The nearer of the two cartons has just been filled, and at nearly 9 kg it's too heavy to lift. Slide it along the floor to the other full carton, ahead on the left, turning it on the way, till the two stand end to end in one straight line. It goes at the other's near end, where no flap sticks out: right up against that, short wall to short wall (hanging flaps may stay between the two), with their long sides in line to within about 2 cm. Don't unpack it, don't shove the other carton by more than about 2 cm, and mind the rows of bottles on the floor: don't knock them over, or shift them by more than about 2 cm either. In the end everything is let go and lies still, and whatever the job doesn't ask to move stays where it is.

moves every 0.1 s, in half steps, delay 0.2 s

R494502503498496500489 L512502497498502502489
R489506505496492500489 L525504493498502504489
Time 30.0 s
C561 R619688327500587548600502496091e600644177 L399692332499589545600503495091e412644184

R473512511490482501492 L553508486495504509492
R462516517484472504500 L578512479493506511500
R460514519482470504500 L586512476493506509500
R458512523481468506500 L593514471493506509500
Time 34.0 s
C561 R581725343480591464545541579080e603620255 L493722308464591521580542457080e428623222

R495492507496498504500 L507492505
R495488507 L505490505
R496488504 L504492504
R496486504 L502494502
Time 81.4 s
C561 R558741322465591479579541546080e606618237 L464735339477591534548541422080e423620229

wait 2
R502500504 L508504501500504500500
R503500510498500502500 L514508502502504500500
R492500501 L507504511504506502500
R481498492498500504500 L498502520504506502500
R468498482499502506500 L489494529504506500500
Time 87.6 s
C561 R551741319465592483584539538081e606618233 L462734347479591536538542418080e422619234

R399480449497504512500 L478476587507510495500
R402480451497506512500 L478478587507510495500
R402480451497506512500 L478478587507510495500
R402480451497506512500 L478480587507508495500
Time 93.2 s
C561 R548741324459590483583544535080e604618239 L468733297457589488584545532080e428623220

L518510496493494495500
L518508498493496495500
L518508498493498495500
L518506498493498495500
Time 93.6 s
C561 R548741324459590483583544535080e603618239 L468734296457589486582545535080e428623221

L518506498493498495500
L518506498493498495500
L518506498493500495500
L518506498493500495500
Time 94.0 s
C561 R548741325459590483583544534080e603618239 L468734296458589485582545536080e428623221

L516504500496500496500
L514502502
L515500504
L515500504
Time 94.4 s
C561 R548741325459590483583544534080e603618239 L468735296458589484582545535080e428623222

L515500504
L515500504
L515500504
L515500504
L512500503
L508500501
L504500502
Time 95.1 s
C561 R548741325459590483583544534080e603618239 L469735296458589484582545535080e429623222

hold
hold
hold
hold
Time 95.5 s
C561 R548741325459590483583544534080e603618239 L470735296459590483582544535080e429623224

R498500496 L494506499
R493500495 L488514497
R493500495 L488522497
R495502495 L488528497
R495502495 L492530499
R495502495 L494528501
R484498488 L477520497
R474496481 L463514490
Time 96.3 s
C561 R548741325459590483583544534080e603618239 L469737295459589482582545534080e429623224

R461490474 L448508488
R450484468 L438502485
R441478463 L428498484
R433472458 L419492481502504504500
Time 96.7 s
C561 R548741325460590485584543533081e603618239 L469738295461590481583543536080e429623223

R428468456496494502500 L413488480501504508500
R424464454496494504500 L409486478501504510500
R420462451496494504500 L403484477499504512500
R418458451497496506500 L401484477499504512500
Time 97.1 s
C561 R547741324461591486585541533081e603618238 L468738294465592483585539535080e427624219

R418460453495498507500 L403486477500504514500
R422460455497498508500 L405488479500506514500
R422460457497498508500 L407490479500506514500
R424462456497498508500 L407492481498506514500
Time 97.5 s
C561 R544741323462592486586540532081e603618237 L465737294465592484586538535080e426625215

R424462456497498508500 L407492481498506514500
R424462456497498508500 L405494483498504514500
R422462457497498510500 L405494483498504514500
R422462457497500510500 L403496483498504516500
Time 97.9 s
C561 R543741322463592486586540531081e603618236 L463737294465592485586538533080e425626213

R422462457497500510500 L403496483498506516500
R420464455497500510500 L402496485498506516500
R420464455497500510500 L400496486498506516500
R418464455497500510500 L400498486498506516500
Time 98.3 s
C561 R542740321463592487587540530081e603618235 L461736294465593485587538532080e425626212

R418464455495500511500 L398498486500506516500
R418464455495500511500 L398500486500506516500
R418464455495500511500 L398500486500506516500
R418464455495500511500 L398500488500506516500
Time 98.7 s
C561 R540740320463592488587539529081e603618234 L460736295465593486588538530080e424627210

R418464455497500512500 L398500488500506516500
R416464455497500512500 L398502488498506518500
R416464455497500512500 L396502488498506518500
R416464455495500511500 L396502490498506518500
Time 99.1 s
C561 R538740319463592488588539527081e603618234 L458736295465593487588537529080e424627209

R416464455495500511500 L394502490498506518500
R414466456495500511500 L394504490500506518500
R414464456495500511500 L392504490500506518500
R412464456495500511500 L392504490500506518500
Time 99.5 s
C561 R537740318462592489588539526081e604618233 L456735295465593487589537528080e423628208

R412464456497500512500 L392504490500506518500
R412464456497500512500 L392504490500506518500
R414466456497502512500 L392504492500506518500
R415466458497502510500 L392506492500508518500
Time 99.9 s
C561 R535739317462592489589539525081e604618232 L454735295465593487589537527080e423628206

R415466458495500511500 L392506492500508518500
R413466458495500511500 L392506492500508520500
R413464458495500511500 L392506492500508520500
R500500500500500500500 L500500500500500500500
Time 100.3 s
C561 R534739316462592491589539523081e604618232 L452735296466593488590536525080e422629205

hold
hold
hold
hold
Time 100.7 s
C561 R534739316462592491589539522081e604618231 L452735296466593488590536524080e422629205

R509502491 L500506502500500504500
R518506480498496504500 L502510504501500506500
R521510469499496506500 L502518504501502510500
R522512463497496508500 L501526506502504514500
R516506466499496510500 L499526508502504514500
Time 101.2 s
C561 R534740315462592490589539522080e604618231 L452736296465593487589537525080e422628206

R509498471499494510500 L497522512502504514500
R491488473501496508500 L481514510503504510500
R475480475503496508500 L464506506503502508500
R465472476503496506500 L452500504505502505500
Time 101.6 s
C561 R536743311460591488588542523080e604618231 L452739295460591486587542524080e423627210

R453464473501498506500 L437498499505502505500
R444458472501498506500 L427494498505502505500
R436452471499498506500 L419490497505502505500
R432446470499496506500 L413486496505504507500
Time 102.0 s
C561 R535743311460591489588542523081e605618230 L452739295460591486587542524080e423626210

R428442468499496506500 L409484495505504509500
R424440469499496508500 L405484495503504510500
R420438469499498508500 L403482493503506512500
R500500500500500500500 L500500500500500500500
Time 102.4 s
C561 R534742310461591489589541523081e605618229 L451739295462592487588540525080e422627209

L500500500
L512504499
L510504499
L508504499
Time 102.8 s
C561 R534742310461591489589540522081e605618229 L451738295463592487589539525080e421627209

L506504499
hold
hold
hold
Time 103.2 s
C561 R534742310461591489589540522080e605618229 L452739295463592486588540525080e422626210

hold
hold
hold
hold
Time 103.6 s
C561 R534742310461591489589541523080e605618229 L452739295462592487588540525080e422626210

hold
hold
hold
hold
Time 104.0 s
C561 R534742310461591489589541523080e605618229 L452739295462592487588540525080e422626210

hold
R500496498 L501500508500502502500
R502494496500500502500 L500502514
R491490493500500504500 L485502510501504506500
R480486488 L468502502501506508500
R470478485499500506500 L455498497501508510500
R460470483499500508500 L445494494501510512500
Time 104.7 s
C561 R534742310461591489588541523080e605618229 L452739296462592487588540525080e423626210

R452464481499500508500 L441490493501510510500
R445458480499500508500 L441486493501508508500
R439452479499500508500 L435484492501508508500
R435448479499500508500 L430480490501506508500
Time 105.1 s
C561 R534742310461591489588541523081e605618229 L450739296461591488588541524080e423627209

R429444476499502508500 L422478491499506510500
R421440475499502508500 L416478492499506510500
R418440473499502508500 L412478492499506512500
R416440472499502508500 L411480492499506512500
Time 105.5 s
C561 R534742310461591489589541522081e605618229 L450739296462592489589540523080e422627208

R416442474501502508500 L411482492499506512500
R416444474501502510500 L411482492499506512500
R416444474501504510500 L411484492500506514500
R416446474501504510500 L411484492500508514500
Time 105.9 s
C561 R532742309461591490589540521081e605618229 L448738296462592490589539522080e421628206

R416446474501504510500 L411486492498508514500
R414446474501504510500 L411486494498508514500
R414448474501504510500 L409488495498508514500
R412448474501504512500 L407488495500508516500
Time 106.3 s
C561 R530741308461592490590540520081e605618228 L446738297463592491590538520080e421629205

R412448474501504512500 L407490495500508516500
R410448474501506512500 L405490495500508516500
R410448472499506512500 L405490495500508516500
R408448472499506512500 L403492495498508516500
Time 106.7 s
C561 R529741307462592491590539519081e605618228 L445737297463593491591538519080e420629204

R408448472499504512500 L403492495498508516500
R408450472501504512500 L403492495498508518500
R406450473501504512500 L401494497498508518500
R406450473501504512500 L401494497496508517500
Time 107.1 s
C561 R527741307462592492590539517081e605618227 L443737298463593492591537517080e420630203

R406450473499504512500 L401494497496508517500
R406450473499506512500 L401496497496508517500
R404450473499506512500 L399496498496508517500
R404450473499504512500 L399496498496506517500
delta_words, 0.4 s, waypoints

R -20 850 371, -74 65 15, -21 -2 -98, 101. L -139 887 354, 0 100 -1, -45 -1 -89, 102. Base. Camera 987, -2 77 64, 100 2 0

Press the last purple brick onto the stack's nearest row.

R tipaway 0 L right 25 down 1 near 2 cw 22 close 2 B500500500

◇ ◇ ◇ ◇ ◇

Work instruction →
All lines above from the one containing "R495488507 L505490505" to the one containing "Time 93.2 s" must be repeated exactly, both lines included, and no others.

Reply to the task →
R495488507 L505490505
R496488504 L504492504
R496486504 L502494502
Time 81.4 s
C561 R558741322465591479579541546080e606618237 L464735339477591534548541422080e423620229

wait 2
R502500504 L508504501500504500500
R503500510498500502500 L514508502502504500500
R492500501 L507504511504506502500
R481498492498500504500 L498502520504506502500
R468498482499502506500 L489494529504506500500
Time 87.6 s
C561 R551741319465592483584539538081e606618233 L462734347479591536538542418080e422619234

R399480449497504512500 L478476587507510495500
R402480451497506512500 L478478587507510495500
R402480451497506512500 L478478587507510495500
R402480451497506512500 L478480587507508495500
Time 93.2 s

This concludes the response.